Greatest Show on Earth
Almost everywhere I looked there was a vicious dogfight in progress. I even saw Little Friends fighting with their droptanks still on. I supposed they wanted to stay in the fray as long as possible and run up their scores. I remarked to myself, “This is the greatest show on earth!” Then the afterthought: “But the price of admission is too high.” I was awed by the grandeur and heroism of this great aerial battle, which left our wing unscathed. Never did I more love and respect our Little Friends.

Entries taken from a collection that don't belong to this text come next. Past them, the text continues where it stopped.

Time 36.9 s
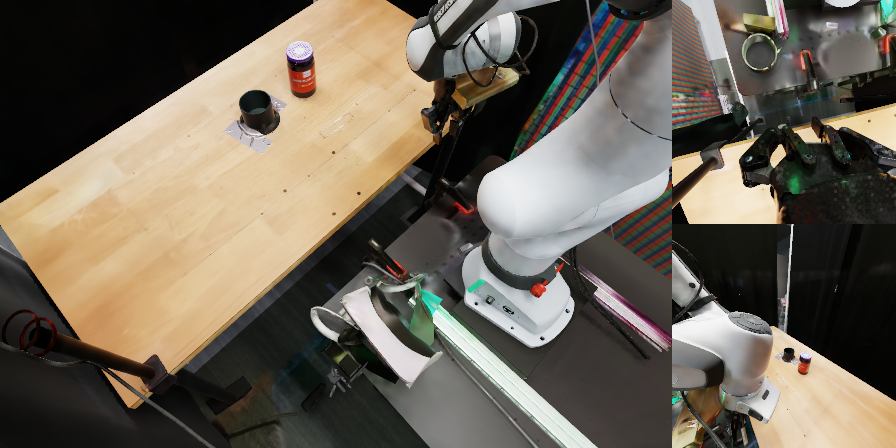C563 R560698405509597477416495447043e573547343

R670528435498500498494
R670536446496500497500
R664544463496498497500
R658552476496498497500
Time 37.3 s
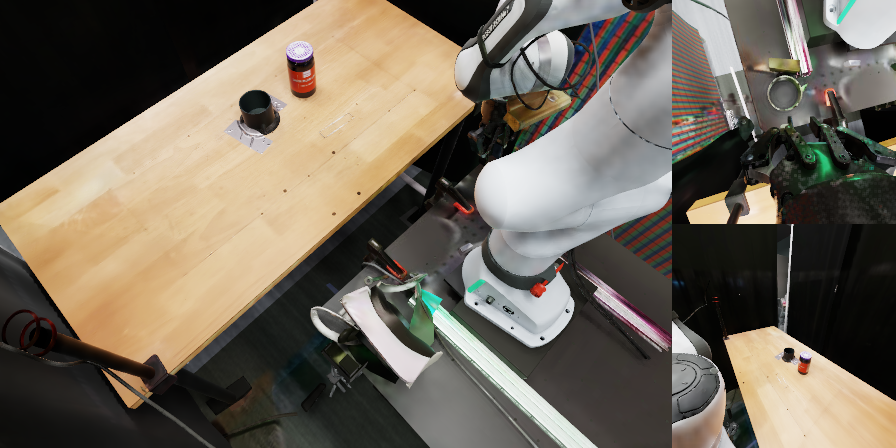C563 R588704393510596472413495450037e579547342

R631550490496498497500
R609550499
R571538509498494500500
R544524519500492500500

Within twenty minutes we had passed beyond the battle and found the North Sea beneath us. Now came the frantic and forlorn calls from one pilot after another. “We’re low on gas.” “Don’t think we can make it.” “What’ll we do?”

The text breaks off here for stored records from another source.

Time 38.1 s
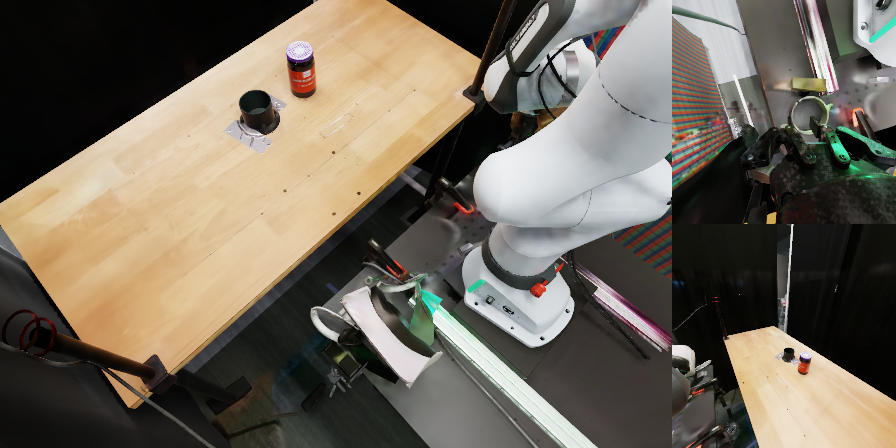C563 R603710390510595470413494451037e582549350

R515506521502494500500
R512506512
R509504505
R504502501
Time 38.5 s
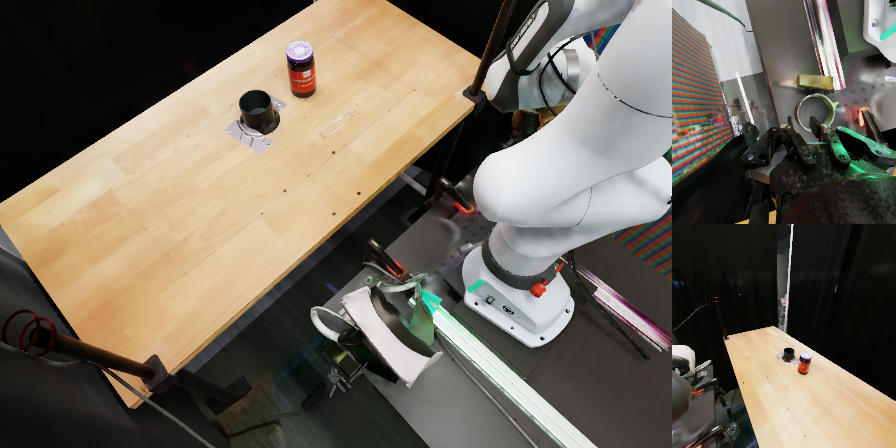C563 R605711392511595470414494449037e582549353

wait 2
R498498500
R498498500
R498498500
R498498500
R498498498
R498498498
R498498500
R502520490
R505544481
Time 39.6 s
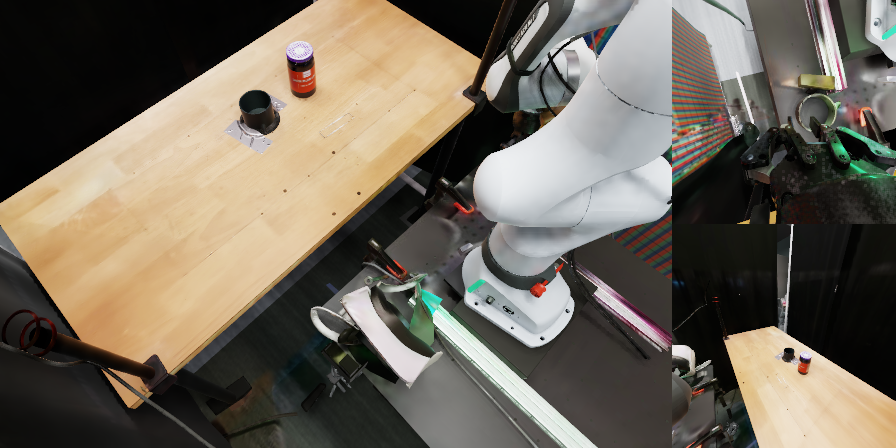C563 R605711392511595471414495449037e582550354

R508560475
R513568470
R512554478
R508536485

I told Chapin to steer directly toward the nearest landfall, but he was way ahead of me and already had us on that course. Then with the help of our engineer we figured the lowest possible rpm, manifold pressure, and fuel mixture settings and passed this data to the other aircraft. Putting Screaming Eagle in a slight descent altitude, we were able to stay in the air at a very slow speed, consuming minimum fuel. Next I ordered all aircraft short of fuel to lighten their loads—to throw out guns and ammo and to drop the heavy ball turrets.
Then I prayed.
It took more than two hours to transit the North Sea. I intercepted Maydays from two ships from other wings. They were ditching and gave their positions, which I relayed to Eighth Air Force. The sun had set before our straining eyes sighted land. Clouds had lifted over England, and within minutes we found the Royal Air Force station at Norwich. Everyone landed. We had been airborne more than ten hours. No one had to ditch, and none had been shot down. Only the two who went to Sweden were missing. But the 384th didn’t get back to Grafton Underwood until the next day after enjoying the warm RAF hospitality.

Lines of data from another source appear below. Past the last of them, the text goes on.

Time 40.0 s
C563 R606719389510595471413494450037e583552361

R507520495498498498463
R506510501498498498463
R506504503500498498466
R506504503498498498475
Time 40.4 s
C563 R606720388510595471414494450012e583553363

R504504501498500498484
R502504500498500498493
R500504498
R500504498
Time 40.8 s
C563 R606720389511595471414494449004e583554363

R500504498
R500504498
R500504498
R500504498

Eighth Air Force “Report of Operations, 9 April 1944” shows two combat wings of the 1st Bomb Division, 41A and 41B, attacking the Marienburg targets. Only three losses are indicated, which means the following wing lost one. However, because of the mixture of Forts from several groups in each air wing and because many landed away from home base, it is doubted that the official report is very accurate.
Wings bombing other targets suffered worse than 41A and 41B. a total of thirty-two bombers was lost, thirteen from “unknown causes.” Some of these must have ended in the cold North Sea. Oddly, no mention of this in the official report. Nor is there any note of the sweat we had with fuel consumption. I suppose the staff officers who wrote the report didn’t consider this too significant.
The author, Maj. Gen. Dale O. Smith, USAF (Ret.), is a 1934 graduate of West Point. Following wartime service in England, he went on to a varied Air Force career, including command of two air divisions and a long stint of high-level assignments at the Pentagon. Retiring from the Air Force in 1964, General Smith went on to a second career as a writer during which he became the author of a number of books on defense-related matters. One of his two sons is an Air Force Academy graduate, now serving as a fighter pilot in Germany.